Troisième lien? Pas de problème!
Mais pendant ce temps, pas de problème, décote ou pas, on est à fond pour le troisième lien.
Aux yeux du gouvernement Legault, il faut le faire coûte que coûte, alors qu’on apprenait l’octroi d’un contrat 46 millions pour des frais d’ingénierie pour le troisième lien le jour même de la décote, mercredi dernier.
Tout va tellement bien, faut croire, que mardi, le gouvernement a lancé un nouvel appel d’offres. Cette fois, 15,2 millions visant à mener des «investigations géotechniques» pour ce projet qui n’existe pas encore.

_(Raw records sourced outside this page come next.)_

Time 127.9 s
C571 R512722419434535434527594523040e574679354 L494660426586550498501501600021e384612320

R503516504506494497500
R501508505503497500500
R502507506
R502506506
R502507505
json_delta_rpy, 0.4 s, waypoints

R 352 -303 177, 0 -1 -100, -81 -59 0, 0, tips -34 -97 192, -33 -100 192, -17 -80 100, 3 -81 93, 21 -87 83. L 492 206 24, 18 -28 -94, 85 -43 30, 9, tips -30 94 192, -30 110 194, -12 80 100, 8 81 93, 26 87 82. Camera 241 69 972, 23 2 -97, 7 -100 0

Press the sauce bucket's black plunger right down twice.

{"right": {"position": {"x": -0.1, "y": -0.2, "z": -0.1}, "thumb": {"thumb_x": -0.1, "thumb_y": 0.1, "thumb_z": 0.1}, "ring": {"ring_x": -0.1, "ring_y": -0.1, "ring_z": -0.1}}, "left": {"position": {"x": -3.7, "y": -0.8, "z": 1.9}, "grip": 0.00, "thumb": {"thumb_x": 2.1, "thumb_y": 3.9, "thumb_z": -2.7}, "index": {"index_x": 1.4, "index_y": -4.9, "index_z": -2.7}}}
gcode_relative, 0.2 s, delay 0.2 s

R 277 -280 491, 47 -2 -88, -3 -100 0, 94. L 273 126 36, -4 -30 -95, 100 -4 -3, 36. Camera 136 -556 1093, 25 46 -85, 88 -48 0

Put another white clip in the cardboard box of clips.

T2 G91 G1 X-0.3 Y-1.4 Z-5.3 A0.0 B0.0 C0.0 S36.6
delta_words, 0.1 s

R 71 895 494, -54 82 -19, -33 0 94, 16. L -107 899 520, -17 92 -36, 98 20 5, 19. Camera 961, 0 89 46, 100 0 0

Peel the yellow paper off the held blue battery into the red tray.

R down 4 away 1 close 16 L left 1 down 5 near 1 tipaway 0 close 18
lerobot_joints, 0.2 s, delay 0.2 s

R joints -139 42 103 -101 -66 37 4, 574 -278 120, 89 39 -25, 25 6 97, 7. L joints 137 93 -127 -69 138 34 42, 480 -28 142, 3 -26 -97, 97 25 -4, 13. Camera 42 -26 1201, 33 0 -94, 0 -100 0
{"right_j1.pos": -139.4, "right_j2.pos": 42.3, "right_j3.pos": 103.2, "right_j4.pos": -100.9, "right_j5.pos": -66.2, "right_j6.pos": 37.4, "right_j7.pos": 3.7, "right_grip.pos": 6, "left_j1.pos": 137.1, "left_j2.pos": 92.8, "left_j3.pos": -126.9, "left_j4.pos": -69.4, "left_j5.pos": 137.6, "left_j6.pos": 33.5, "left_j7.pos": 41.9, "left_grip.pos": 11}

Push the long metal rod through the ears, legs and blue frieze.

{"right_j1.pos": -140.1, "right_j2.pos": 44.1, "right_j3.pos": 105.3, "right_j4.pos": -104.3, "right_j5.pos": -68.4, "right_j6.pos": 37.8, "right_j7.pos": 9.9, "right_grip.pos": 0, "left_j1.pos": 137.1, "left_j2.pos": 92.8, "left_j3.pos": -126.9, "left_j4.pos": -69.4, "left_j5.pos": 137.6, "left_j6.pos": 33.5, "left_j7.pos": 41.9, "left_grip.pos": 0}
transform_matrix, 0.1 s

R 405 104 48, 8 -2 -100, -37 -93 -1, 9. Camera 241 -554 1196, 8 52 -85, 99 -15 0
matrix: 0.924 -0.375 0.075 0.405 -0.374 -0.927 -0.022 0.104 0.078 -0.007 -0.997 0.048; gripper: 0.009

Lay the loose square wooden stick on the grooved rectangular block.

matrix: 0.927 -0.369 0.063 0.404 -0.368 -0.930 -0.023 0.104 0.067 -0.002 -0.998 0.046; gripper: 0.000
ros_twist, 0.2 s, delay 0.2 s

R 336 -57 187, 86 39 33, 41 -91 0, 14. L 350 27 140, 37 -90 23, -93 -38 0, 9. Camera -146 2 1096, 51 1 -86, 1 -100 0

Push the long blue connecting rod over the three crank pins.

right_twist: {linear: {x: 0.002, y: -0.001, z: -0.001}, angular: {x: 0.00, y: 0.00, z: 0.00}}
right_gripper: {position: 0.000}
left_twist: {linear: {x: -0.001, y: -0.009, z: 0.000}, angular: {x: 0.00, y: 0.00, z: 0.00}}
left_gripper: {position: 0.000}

Mais qu’importe, le premier ministre François Legault y tient, à son troisième lien. Il l’a encore dit mardi en entrevue avec Patrice Roy, à RDI. «Dans la grande région de Québec, on en a besoin d’ici une dizaine d’années. On avance sur ce projet-là.»
Et tout ça pendant que des rénovations ou constructions d’infrastructures en santé et en transport ont mises sur la glace.
«L’économie du Québec va bien», assure François Legault.
Le visage économique de son gouvernement, un peu moins.